Many of us have filled out an advanced health directive form that tells family members and medical providers what kind of end-of-life care we would want if we become unable to direct our care.
Through questions that are spelled out in state law, we are asked if we would want treatment to prolong our lives if doctors have concluded that we were terminally ill. We are asked if we would want to withdraw feeding tubes and intravenous hydration. And we are asked if we would want medication to alleviate pain “… even though it would hasten my death.”
Extending this notion of autonomy for patients is what’s behind L.D. 1313, the Maine Death with Dignity Act. Views on death and dying are complicated, and different people answer those questions differently. But it is widely accepted that it is an individual’s right to accept or refuse care, and whenever possible, people should be allowed to make their own choices.
The bill, sponsored by Rep. Patricia Hymanson, D-York, lays out the circumstances under which a patient diagnosed with an incurable, irreversible disease that is expected to cause death within six months can request medicine that would end their lives sooner. The bill will be the subject of a public hearing Wednesday before the Health and Human Services Committee.
The legislation lays out a number of safeguards to prevent abuse. The law would require the patient to be informed about all the options and to make multiple requests for the medication, both in writing and verbally. The patient needs to have received a terminal diagnosis, confirmed by a second opinion, and the doctors need to conduct a mental health screening. The medication cannot be prescribed if a mental health professional determines that the patient is depressed or suffering from some other disorder that makes that person unable to make an informed choice. The patient would have to be physically capable of taking the medication themselves, without the assistance of a caregiver.
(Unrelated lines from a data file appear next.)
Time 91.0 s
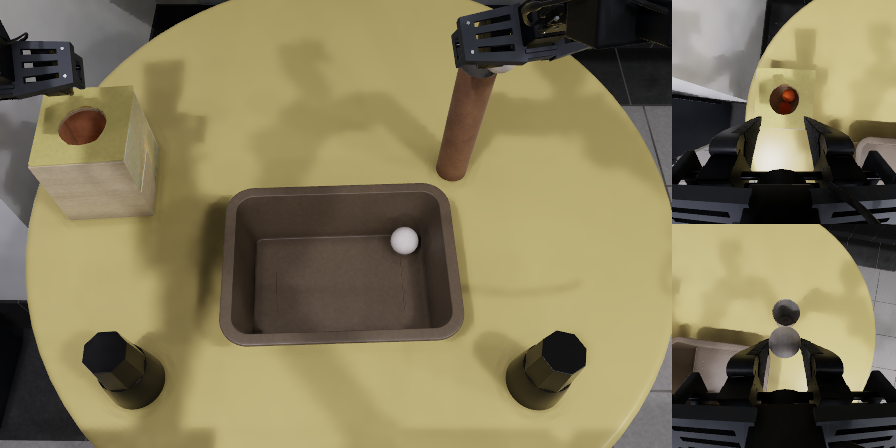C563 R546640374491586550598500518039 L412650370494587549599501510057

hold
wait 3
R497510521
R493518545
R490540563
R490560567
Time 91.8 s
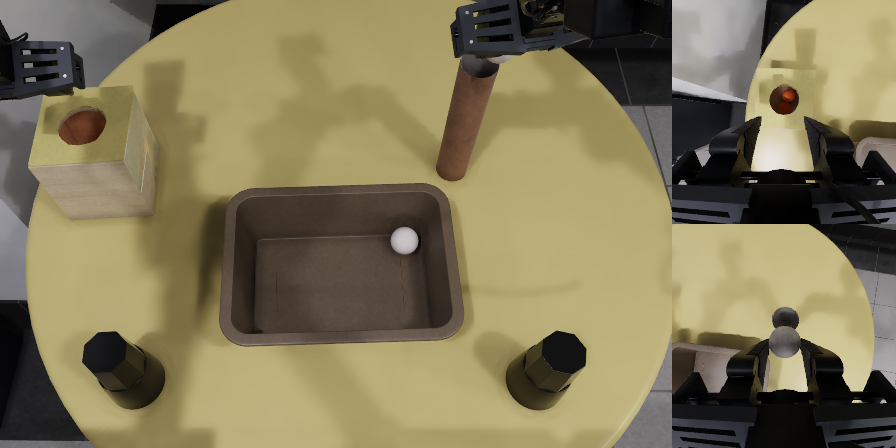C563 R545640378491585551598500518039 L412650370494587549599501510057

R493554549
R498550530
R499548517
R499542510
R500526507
Those provisions distinguish “aid in dying” from other concepts with which it is often confused. What is being proposed is not “euthanasia,” or so-called “mercy killing,” because all the decisions and actions are done by the patient and not on the patient’s behalf. And it’s not accurate to call it “assisted suicide,” because that implies that these patients would otherwise live if not for the intervention. It’s available only to people who are already dying and want to be able to limit their suffering.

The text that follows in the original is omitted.